Além das folhas de papel A3, havia uma variedade de canetas, lápis e outros materiais. Diego, que já tinha feito alguns trabalhos com técnicas do stencil (o molde vazado), começou a me explicar como fazer, o que deveria ser desenhado ali para que se conseguisse o efeito de impressão. Fiquei atento a ele, e também ao que faziam as demais pessoas à minha volta. "Agora é só desenhar alguma coisa aí pra recortar", disse Diego. E foi aqui que a situação embaçou. Não pela questão do desenho, pois ultimamente consegui retomar bastante este gosto, mas mais pelas dimensões daquele papel; enorme, gigantesco, se comparado aos papeizinhos pequeninos que frequentemente venho usando.
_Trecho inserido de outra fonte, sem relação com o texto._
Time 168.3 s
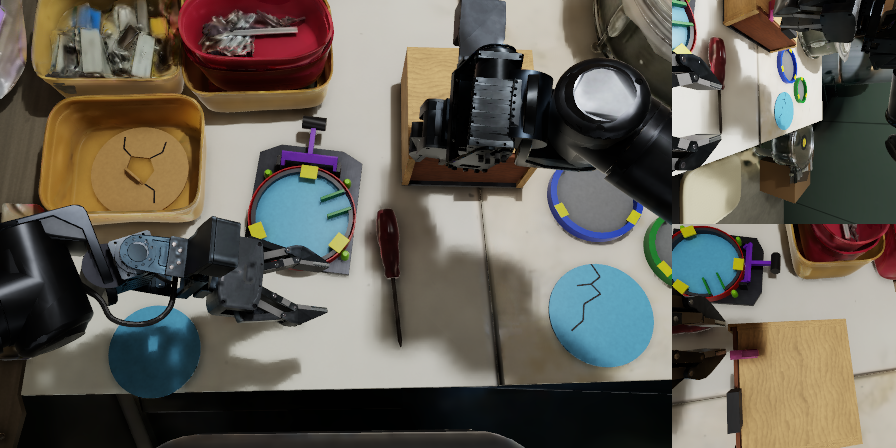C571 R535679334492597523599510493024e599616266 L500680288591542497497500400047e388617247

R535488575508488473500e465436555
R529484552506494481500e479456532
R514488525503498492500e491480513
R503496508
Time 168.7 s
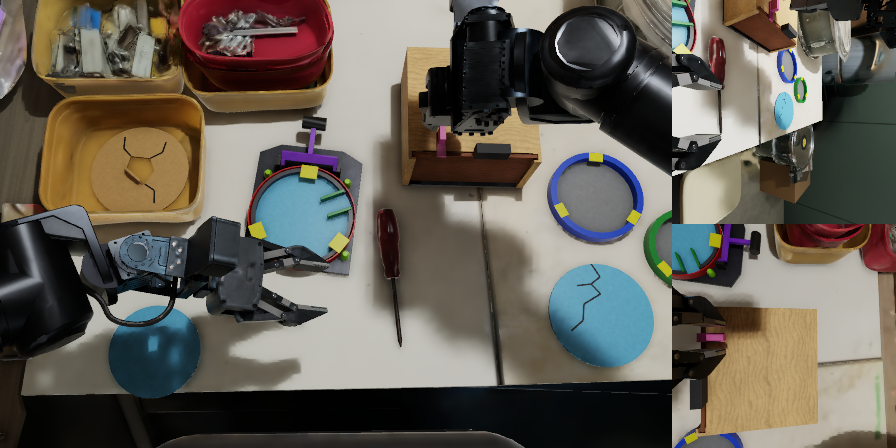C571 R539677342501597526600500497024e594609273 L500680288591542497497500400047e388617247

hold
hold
À uma primeira vista, intimidava toda aquela brancura, todo aquele vazio. O que fazer? Diego logo começou a fazer o seu. Não tínhamos muito tempo, dentro de poucos minutos deveríamos sair, para aplicar os trabalhos.
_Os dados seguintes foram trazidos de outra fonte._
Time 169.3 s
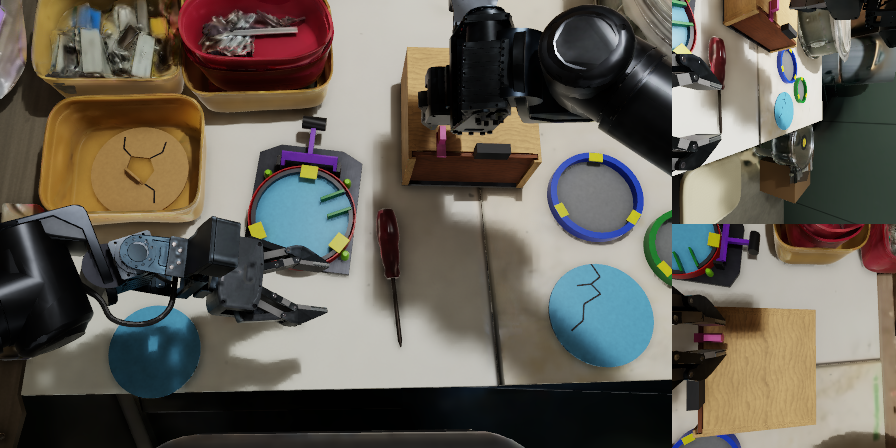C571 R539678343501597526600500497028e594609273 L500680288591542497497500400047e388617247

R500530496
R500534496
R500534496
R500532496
Tenho sido muito inspirado a desenhar pelo ambiente em que estou, procurando observar o que está em volta, para assim começar a traçar, buscando captar algo da realidade como ponto de partida. Assim tenho feito várias pequenas poesias visuais que publiquei nos últimos meses em meu outro blog (veja aqui). Para este desenho do grafite, não foi diferente. Comecei a avaliar o que havia por ali: pessoas, mesas, pequenos objetos e cadeiras, muitas cadeiras. Simpatizei logo com a forma da cadeira, simples e ao mesmo tempo complexa, bem como o que esta significava em si. Rabisquei, olhando uma que estava a alguns metros. No meio do processo, percebi que não precisava me concentrar em detalhes ou texturas, que não apareceriam, uma vez que aquele desenho seria apenas para a forma, a base do grafite, e assim fui delimitando a cadeira e suas curvas. Mas apenas a cadeira não bastaria. As outras pessoas faziam pequenas mensagens, juntas ou não aos desenhos, ajudando a compor o que queriam dizer. Quis seguir essa linha – é aliás uma linguagem que tenho adorado explorar, lá no outro blog, mesclando desenhos e textos. Assim, decidi que minha cadeira tinha de dizer algo. Teria de fazer letras grandes, o que limitaria bastante o espaço, ou seja, seja lá o que fosse escrever, tinha de ser curto, sucinto, como um raio. A ideia era desafiadora, principalmente por ter de resolvê-la em minutos, estávamos em cima da hora, várias pessoas já tinham terminado seus modelos.

Foto: Ivonísio Mosca 




Sentar e Ouvir me veio assim, num rápido pensamento, e de início o achei até meio bobo, simples demais. Eram ações básicas quando se tem uma cadeira em mente. Senta-se e geralmente ouve-se. Mas justamente por ser um ato simples e comum, me pareceu interessante para destacar. Talvez tentando refletir algo que está meio em falta hoje em dia. Todos querem falar, o tempo todo, todo o tempo. Poucos ouvem, poucos sentam e ouvem. É uma ideia que me motivou, e encontrar duas palavras para sintetizar isto, ajudado pela simbologia da cadeira, foi bastante interessante. Aos mesmo tempo, é uma mensagem livre, que pode ser encaixada em múltiplos contextos.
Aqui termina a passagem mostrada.